Kök hücrelerin vücuttaki tamirci hücreler olduğunu söyleyen Dr. Öğretim Üy. Özgür Tataroğlu ise, “Vucüdumuzda herhangi bir yerde zarar olduğunda bu hücreler oraya gidip tamir yapıyorlar. Fakat genetik bir hastalık, mutasyon olduğu zaman bu hücrelerin fonksiyonlarını yerine getirmesi zorlaşıyor. Buradaki çalışmalarda bu hasarları gidermeye çalışıyoruz” ifadelerini kullandı.

10 MİLYAR DOLARLIK PAZAR

Bunun için de çeşitli gen düzenleme araçları kullandıklarını kaydeden Dr. Öğretim Üy. Özgür Tataroğlu, “Biz bu teknikleri kullanarak herhangi bir hücrenin kalıtsal yapısı üzerinde istediğimiz değişiklikleri yapabiliyoruz. Bu tekniklerin geliştirilmesi, yatırım yapılması lazım. Çünkü dünyada gen düzenleme yaklaşık 10 milyar dolarlık bir pazar. Şu anda bütün ürünler Türkiye’ye yurt dışından geliyor. Bu ürünler gelseler bile şu anda insanların kullanabileceği seviyede değil. Çünkü gen düzenleme araçlarına eklenmesi gereken güvenlik önlemleri var” diye konuştu.

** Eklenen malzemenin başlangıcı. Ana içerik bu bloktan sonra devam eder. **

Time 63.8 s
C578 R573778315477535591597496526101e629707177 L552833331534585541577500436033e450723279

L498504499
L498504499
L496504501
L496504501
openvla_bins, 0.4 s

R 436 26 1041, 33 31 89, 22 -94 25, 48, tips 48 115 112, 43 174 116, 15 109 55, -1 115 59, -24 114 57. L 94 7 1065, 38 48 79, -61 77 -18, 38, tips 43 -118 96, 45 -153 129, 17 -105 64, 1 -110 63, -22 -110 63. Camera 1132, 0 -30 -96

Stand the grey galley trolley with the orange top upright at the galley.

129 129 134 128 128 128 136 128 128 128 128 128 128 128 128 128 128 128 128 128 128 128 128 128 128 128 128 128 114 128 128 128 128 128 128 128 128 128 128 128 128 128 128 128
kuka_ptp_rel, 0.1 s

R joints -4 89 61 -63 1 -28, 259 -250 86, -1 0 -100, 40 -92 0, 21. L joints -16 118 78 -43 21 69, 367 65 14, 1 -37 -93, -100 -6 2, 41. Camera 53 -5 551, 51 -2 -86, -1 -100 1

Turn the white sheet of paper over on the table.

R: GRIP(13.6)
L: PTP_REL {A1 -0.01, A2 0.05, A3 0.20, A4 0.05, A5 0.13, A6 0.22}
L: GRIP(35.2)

ENDÜSTRİ VE TARIMDA DA KULLANILIYOR

Dr. Öğretim Üy. Özgür Tataroğlu sözlerini şöyle noktaladı:

“Biz bunları laboratuvarda üretip tasarladıktan sonra yolluyoruz. Onlar DNA’da bizim istediğimiz değişikliği yapıyor. Örneğin bir genetik hastalıkta o genin bir kopyası eksikse onu ekleyebiliyoruz veya birden fazla kopyası olduğu için sorun yaşanıyorsa diğer kopyalarını azaltabiliyoruz. Ya da DNA’da bir mutasyon varsa onu doğal haline çevirebiliyoruz. Aslında en önemli uygulamalarından bir tanesi bu. Aynı zamanda biyoteknolojide, endüstri ve tarımda da kullanılan bir şey.”